As the universe expands, the energy density of electromagnetic radiation decreases more quickly than does that of matter because the energy of a photon decreases with its wavelength. At around 47,000 years, the energy density of matter became larger than that of photons and neutrinos, and began to dominate the large scale behavior of the universe. This marked the end of the radiation-dominated era and the start of the matter-dominated era.
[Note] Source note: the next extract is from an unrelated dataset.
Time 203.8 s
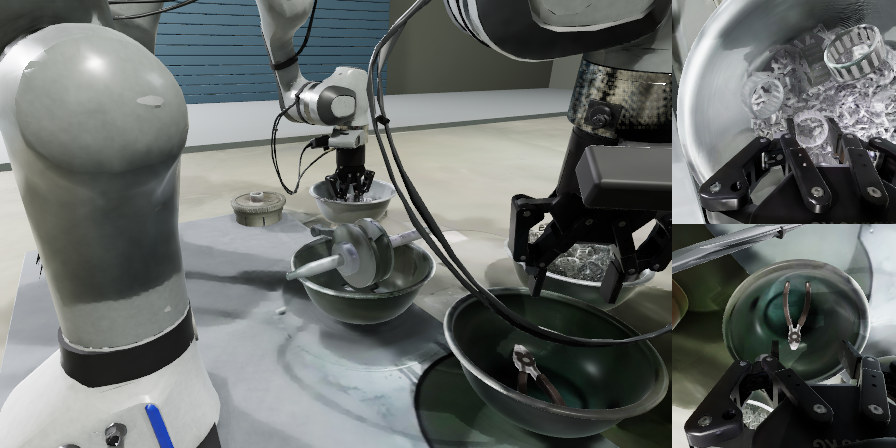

In the earliest stages of the universe, tiny fluctuations within the universe's density led to concentrations of dark matter gradually forming. Ordinary matter, attracted to these by gravity, formed large gas clouds and eventually, stars and galaxies, where the dark matter was most dense, and voids where it was least dense. After around 100 – 300 million years,[citation needed] the first stars formed, known as Population III stars. These were probably very massive, luminous, non metallic and short-lived. They were responsible for the gradual reionization of the universe between about 200-500 million years and 1 billion years, and also for seeding the universe with elements heavier than helium, through stellar nucleosynthesis.[43] The universe also contains a mysterious energy—possibly a scalar field—called dark energy, the density of which does not change over time. After about 9.8 billion years, the universe had expanded sufficiently so that the density of matter was less than the density of dark energy, marking the beginning of the present dark-energy-dominated era.[44] In this era, the expansion of the universe is accelerating due to dark energy.